Unlike Mamdani, Starmer assumes that people want less politics. As he explained in January 2024, after 14 years of conservative bad governance, people wanted “politics that weigh a little more heavily on all of our lives” because “the problem with populism” is that it “needs all your attention…and that’s exhausting, isn’t it?” In this vision, the best prime minister is the one who lets us go about our business again with complete peace of mind. But the desired calm did not last long, and soon all sorts of noisy actors rushed to fill this silent void.

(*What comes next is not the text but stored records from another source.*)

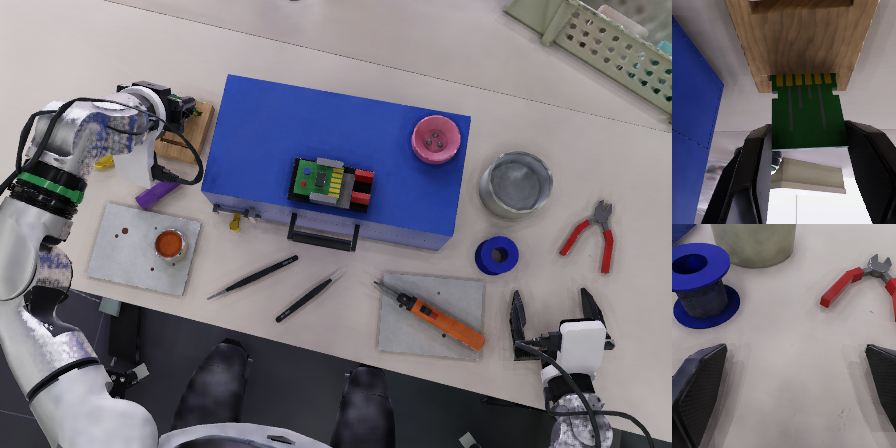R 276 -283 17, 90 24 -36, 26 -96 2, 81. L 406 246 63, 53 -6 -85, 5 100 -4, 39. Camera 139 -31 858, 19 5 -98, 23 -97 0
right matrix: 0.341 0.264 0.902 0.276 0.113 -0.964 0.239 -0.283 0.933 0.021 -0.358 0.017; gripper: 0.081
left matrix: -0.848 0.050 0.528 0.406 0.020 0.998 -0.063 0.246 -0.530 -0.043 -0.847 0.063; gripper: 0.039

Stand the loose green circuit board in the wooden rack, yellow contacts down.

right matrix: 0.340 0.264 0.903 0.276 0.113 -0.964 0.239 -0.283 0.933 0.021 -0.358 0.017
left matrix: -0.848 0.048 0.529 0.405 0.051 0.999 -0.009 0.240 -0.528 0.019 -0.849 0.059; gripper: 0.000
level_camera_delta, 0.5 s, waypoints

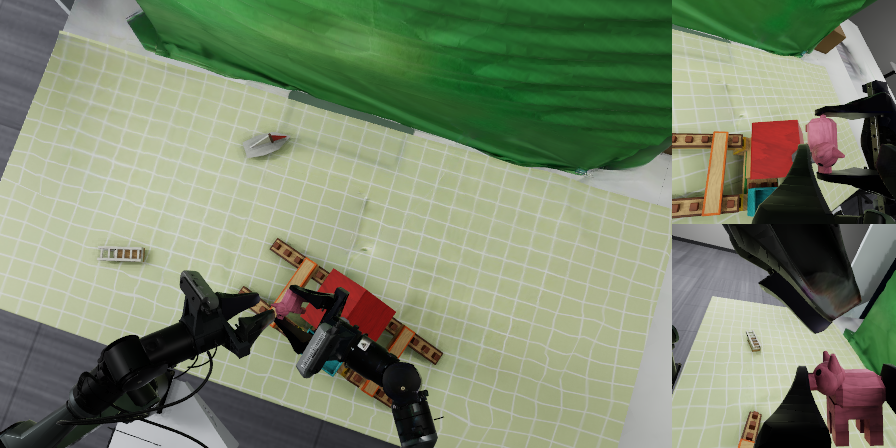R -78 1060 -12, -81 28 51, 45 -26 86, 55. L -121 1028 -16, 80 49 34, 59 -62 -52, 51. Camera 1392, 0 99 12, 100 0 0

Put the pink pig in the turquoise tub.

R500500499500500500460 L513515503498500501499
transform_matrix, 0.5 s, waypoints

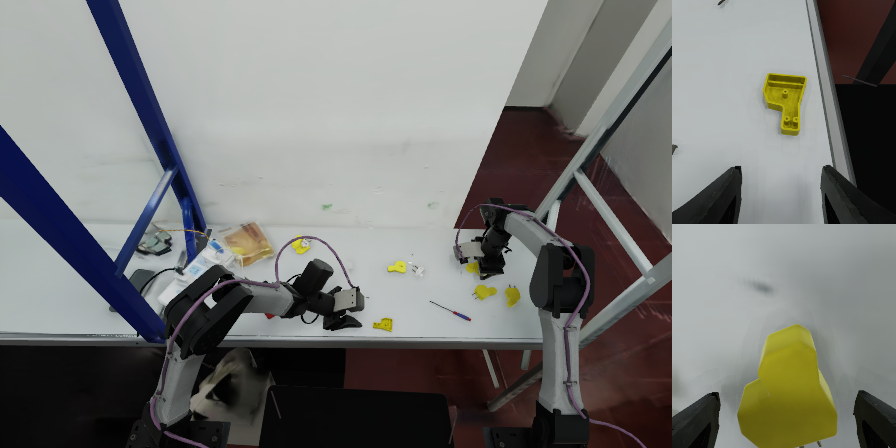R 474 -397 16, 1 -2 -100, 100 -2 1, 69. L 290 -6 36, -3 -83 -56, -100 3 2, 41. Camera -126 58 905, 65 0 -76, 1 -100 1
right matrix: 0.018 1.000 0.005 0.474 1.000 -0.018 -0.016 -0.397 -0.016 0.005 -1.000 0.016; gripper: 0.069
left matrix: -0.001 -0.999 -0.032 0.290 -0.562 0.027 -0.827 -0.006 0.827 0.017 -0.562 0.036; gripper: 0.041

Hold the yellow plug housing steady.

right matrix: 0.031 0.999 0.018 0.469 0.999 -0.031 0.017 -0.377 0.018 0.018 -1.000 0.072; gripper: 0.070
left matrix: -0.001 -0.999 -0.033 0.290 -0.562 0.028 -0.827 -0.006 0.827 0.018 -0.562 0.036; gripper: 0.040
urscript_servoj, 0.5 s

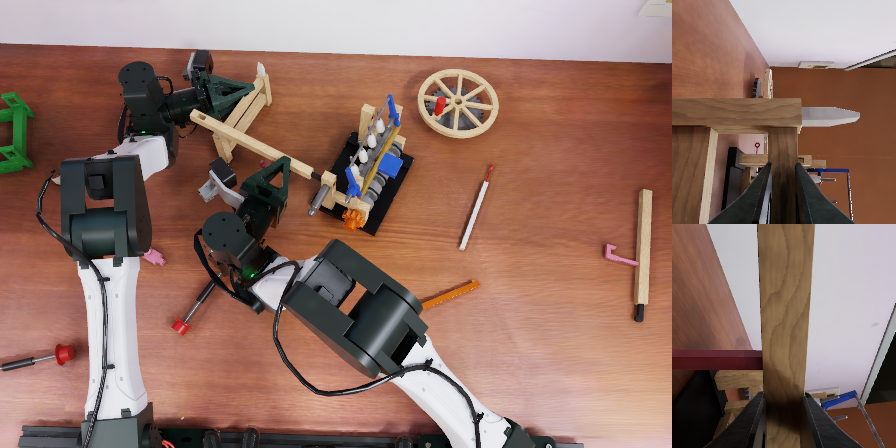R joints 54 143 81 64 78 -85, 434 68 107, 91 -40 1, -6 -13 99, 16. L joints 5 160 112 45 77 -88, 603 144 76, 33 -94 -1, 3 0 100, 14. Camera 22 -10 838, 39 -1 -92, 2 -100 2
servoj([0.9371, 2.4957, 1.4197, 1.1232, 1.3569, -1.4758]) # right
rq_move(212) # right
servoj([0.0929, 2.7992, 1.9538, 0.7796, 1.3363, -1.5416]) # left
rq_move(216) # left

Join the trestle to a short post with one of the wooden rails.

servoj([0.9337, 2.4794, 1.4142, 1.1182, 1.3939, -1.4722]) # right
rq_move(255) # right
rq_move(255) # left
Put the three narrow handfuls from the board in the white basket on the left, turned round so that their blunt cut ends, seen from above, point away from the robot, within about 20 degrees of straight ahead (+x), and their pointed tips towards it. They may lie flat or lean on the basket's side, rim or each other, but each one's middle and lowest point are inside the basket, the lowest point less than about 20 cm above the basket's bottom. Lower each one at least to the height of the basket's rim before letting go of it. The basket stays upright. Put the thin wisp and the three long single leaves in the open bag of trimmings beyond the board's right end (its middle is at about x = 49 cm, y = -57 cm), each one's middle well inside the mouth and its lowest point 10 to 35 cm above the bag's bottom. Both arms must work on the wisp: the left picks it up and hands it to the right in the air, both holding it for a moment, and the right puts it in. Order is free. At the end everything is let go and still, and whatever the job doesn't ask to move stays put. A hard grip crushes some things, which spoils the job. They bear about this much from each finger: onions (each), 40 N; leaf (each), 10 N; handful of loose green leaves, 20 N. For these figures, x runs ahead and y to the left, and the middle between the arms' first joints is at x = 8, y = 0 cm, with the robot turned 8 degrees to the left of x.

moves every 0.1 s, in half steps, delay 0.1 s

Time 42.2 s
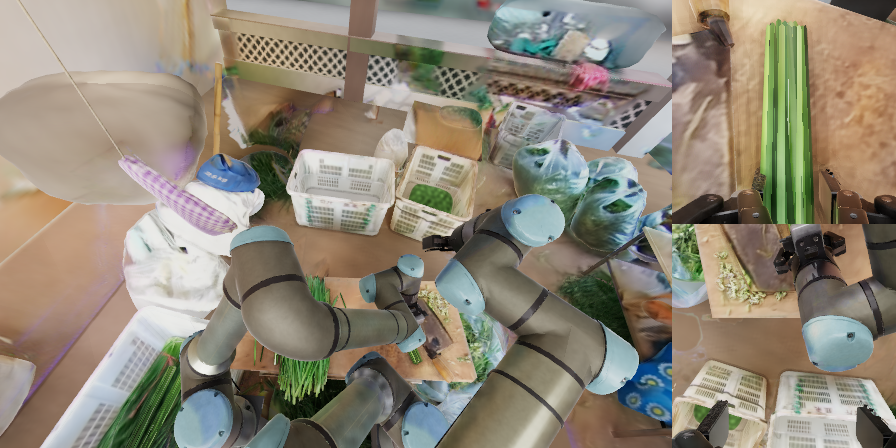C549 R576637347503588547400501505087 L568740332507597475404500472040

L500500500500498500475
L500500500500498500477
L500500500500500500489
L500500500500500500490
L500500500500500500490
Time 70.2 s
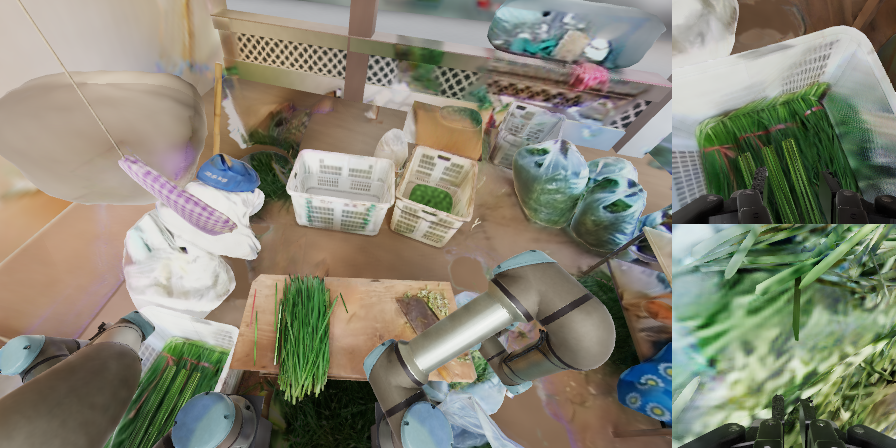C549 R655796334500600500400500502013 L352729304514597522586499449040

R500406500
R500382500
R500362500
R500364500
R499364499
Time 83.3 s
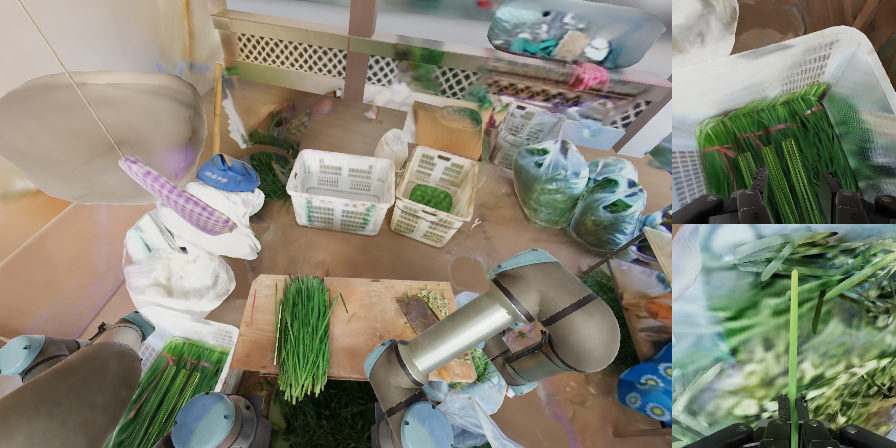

The assumption that people want less politics confirms the conflation of politics, disappointment, scandal and underhanded leadership, giving in to the disillusionment of decades past. Mamdani showed that the opposite could be the case. Many people expect more from politics, and more: a movement in which to believe, work, mobilize and socialize – stimulated by the dream of a collective and not a quiet life. “It will be loud, it will be different,” Mamdani told the crowd. As the block party broadcast his speech a few blocks away, it seemed as if his words echoed throughout the city. Even the towering skyscrapers of Manhattan stood to attention.